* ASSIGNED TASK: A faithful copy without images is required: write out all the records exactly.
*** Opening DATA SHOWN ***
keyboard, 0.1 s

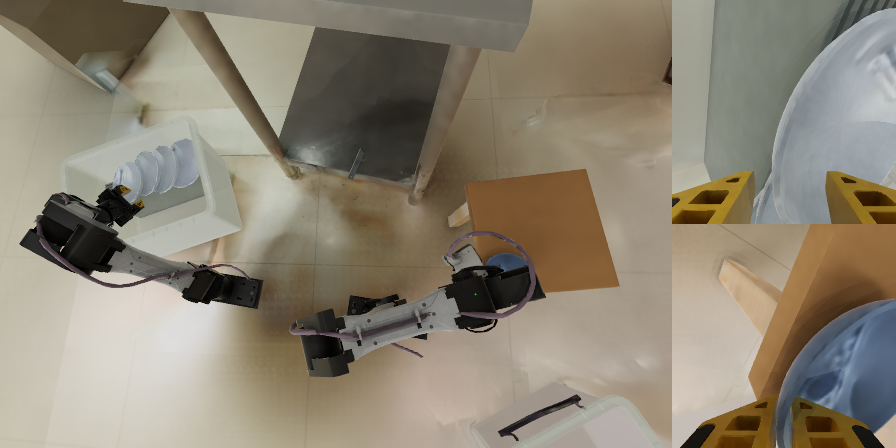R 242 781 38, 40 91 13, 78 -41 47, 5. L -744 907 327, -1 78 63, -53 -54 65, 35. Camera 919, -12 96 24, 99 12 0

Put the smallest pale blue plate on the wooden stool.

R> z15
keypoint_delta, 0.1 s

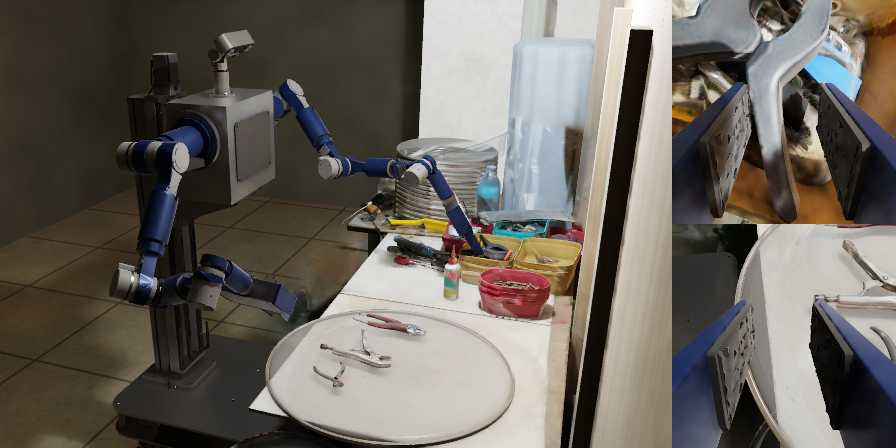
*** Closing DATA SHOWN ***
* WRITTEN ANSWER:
keyboard, 0.1 s

R 242 781 38, 40 91 13, 78 -41 47, 5. L -744 907 327, -1 78 63, -53 -54 65, 35. Camera 919, -12 96 24, 99 12 0

Put the smallest pale blue plate on the wooden stool.

R> z15
keypoint_delta, 0.1 s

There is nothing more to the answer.